Before talking about the techniques to create business ideaswe must have something very clear:
What really is leadership and innovation? These two terms have been established as two essential characteristics of successful men and large companies.
However, they have become such common words that their meaning has gone from being relevant to being obvious. Consequently, our ability to understand them and use them to our advantage has been significantly diminished.
Leading is not about creating a vision and inspiring others to execute it. Innovation is not a moment of brilliance where a single individual has a moment of creativity and creates good business ideas.
On our way as entrepreneurs we will find individuals with different visions, characters who view problems from other perspectives. In our role as leaders, we must be clear about how to extract the best of the opinions and how to prepare the space so that other business ideas are not eliminated before being heard; all in order to correctly manage what Linda Hill calls, the collective creativity.
Linda is a professor of business administration at Harvard Business School and co-author of the book: The art and practice of leading innovation. She has spent a decade closely studying leaders around the world and spotting patterns in their actions.
Linda studied people at Pixar, Google and other big companies in different industries around the world; and she concludes that constant innovation is not given by a moment of inspiration, and even less by a single individual: It requires perseverance and a work team.
So what do companies that innovate over and over again have in common? How to have good business ideas over and over again?
They have 3 characteristics in common that stimulate collective creation; which in turn, become 3 incredible techniques to create business ideas.
3 incredible techniques to create business ideas.
1. Creative abrasion.
Unlike a brainstorm where the participants put aside their judgment; creative abrasion is characterized by creating different ideas but through discourse and debate based on constructive arguments.
Linda says that individuals in innovative organizations know how to inquire, listen. In addition, she is emphatic when she says that they must also know how to defend their points of view; because they are clear that innovation hardly comes without diversity and conflict.
Creative abrasion is being able to create a market of ideas through debate and discourse.
2. Creative agility.
Once you have the ideas, they must be tested and optimized. In creative agility you execute instead of planning. You experiment and learn through trial and error to reach new horizons. And not through pilots, where it seeks to confirm truths.
It is experimented and learned through trial and error, not pilot tests. Click To Tweet
3. Creative resolution.
Linda points out that in innovative organizations, agreements between the parties are not reached by simple commitment. Solutions are proposed that leave the door open to incorporate opposing points of view and do not allow one group to dominate over the others. On the contrary, everything is in favor of testing the solutions of the different proponents.
Great examples of leadership.
At Pixar, Linda says, leaders focus on creating a sense of community and developing creative abrasion, creative agility, and creative resolve; in order to create a world that people want to belong to and don’t spend their time creating a vision that everyone wants to follow.
They prefer to develop spaces where all employees, regardless of their role, can give input on projects.
Another example is Bill Coughran, former head of Google’s infrastructure group.
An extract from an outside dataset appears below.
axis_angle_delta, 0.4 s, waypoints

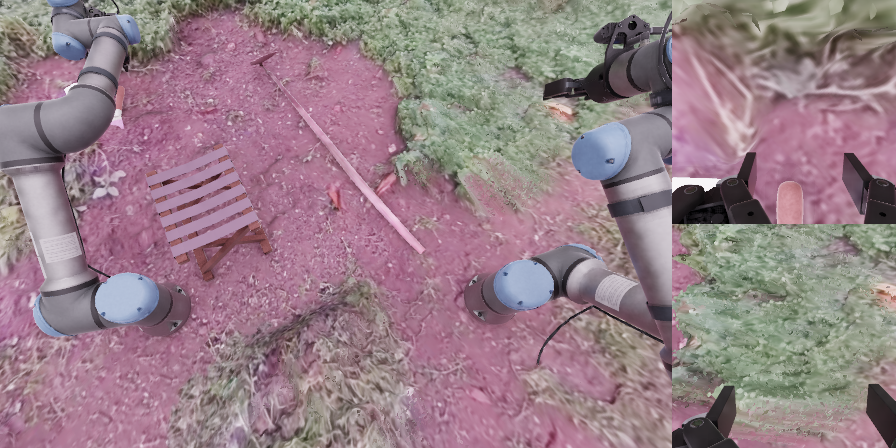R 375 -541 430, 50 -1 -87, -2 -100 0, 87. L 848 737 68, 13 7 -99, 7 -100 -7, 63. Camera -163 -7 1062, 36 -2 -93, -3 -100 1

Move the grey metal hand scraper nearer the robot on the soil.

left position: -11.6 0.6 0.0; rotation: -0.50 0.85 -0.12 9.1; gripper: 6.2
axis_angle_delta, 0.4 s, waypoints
Bill sees himself as a connector of ideas and not as a dictator of points of view.
He understands very well that others do not want to follow him, others want to co-create the future with him. Companies like Google and Pixar can innovate over and over again because you follow these three rules.
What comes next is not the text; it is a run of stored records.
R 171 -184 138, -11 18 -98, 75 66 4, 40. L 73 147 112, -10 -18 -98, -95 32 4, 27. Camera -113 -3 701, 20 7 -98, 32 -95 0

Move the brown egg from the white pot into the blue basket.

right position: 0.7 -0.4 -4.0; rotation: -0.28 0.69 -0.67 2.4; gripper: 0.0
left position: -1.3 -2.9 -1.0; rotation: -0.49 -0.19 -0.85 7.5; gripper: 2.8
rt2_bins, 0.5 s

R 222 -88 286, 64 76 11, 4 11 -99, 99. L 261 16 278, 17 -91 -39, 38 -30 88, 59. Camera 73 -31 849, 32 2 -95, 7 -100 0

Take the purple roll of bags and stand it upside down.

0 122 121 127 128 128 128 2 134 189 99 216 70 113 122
- They solve problems collaboratively.
- They learn by discovery.
- They make integrated decisions.
Don’t look for people to follow you, look for a team to co-create the future. Click To Tweet
Linda concludes that leaders who foster continuous innovation fully understand their role, which is to set the stage but not act on it, so that everyone can be part of the “collective genius.”
Collective creativity and techniques to create business ideas.
If you have imagined having your own company, it is likely that you have tried to create business ideas. You succeeded?
Brainstorming ideas is not a simple process. Sometimes they appear out of nowhere, but it is not the only way. You can create the habit of thinking about multiple business possibilities.
You already know 3 techniques to create business ideas. We hope you can put them into practice. Many successes!